Добавить в цитаты Настройки чтения

Страница 66 из 186

Это была песня, с которой когда-то уходили на фронт такие же мальчишки, сверстники нынешних, и такие же девчонки их провожали. Перед самой войной эту «Песню боевых лыжников» — словно в предчувствии — пели особенно часто. Сеня беспрестанно мурлыкал себе под нос: «Есть у нас в Якутии…»

Давно нет Сени и многих из тех, кто уезжал с этой песней на запад. И мелодия, некогда популярная, всё больше забывалась с годами. Давно не слыхивала её Майя. И зачем только Сергею вспомнилось — её ведь сегодня никто не знает.

Но песню помнили. Дружные голоса разом подхватили, понесли:

Аласов стоял, пропуская колонну, увидел Майю, подмигнул: помнишь песню? «Помню», — кивнула Майя. Он пошёл рядом, время от времени поглядывая на неё. Потом запели что-то нынешнее — про девчонку, которая ищет алмазы, не зная, что сама алмаз…

— А наша-то лучше, а? — сказал Сергей. — «Парни боевые», разве сравнить?

— Наша-то в сафьяновых сапожках , — засмеялась Майя.

— Смейся, смейся, ведь и в самом деле лучше!

Майя спросила, далеко ли до цели. Оказалось, всё рассчитано так, чтобы быть в полдень. К двум часам дня на фермерских санях обещали туда старца Авксентия подвезти.

— Как Авксентия! Старец Авксентий… жив ещё?

— Жив-здоров, чего и нам желает…

Аласов высоко взмахнул палками, умчался вперёд, оставив Майю в замешательстве: старец Авксентий, оказывается, жив ещё! Глубоким стариком Авксентий был уже тогда, когда Майя бегала малюсенькой девчонкой. Сколько же теперь ему? Наверное, все сто.

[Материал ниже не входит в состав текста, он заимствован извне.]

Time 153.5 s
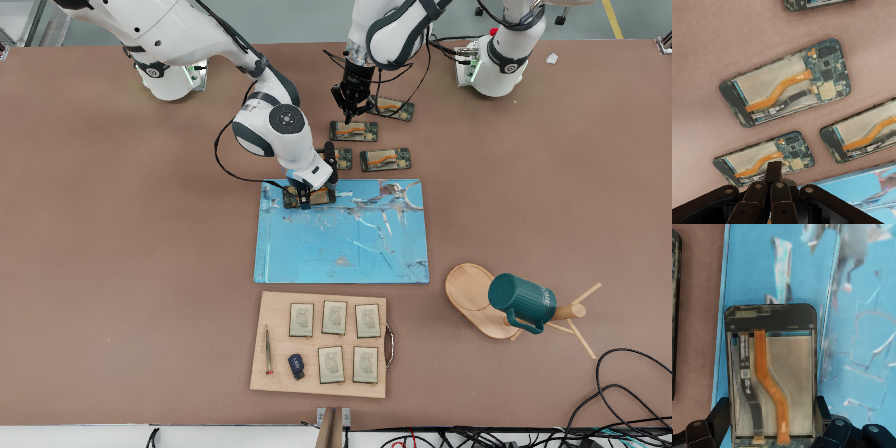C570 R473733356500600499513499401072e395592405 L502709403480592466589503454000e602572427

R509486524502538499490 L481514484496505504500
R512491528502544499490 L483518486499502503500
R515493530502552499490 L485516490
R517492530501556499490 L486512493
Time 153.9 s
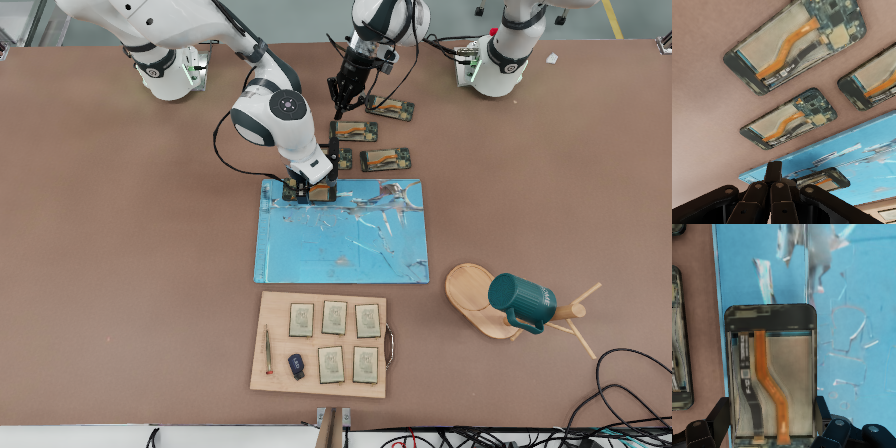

Историю Авкеентия Майя часто слышала в малолетстве, когда на летних выселках, усевшись в свободный час в тень юрты, женщины со скорбными лицами вели свой сказ:

— Был Авксентий в молодости живым да бойким, говоруном да песнопевцем и такого приятного вида, что не одна девушка вздохнёт, бывало, украдкой. Однако привлекательность и чистый голос не принесли Авксентию счастья, а скорее, стали причиной горькой его беды.

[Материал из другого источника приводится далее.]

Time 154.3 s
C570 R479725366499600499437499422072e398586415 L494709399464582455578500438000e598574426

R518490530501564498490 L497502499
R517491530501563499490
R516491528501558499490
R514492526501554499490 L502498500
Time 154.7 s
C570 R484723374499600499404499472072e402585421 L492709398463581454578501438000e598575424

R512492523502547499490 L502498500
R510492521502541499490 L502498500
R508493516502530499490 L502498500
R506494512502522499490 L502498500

Полюбился он первой красавице наслега, неповторимой и неописуемой Мато. На любовь ответил ей любовью. Летом, в берёзовой роще, во время весеннего кумысного праздника ысыах, они открылись друг другу и дали клятву быть верными своей любви.

Но уже висела над ними беда — отец Мато нашёл дочери жениха по своему вкусу, вдовца, владельца большого стада. Два дня и две ночи валялась девушка в ногах у своего родителя, однако отец и внимания не обратил на её слёзы, хотел даже пройтись по спине дочери сыромятными вожжами, да мать оборонила. Когда же наступила третья ночь, в амбаре, где обычно спал юный Авксентий, со скрежетом приоткрылась тяжёлая дверь. Видя, как мелькнула в лунном свете чья-то тень, парень вскочил на ноги: «Кто тут, что надо?!»

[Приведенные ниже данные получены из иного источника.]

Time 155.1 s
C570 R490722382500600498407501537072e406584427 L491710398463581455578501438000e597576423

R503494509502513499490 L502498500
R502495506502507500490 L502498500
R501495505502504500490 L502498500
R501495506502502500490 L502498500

«Тише, Авксен, тише! Это я пришла, Мато твоя… В окно я…»

Девушка стала рассказывать, как бежала под покровом ночи к нему, но вдруг на полуслове прильнула к Авксену, обхватила его шею руками, стала целовать, ласкать, шептать ему нежные слова.

«Авксен, золотой мой, земля велика, бежим вместе. Куда угодно с тобой».

Но у парня мысли были совсем иные. Видели, наверно, посторонние глаза, как входила девушка в амбар, завтра пойдут по Арылаху слухи…





«Что за слова ты говоришь, куда мы побежим, куда денемся! Зачем мучить себя несбыточным!»

Девушка долго плакала, а потом вытерла слёзы и говорит:

«Видно, не судьба нам… Так хоть полюби ты меня на прощание — как мужчина женщину. Пусть запомнится эта ночь на всю мою горестную жизнь. Чтобы тебе, любимому, моя девичья честь досталась, а не старому вдовцу поганому. А уж дальше — что угодно».

Но бедняга Авксен разнимает её руки на шее у себя:

«Что ты, что ты! Грешно это! Светает уже, беги домой скорее. Если увидит кто — беда будет…»

Она чуток помедлила на пороге, отрешённая, сама не своя.

«Не бойся, — говорит. — Уж твоё-то имя опозорено не будет. Одно обидно: думала, что сокол ты. А ты, Авксен мой, всего только белкой-летягой оказался. Ну да уж ладно. Прощай!»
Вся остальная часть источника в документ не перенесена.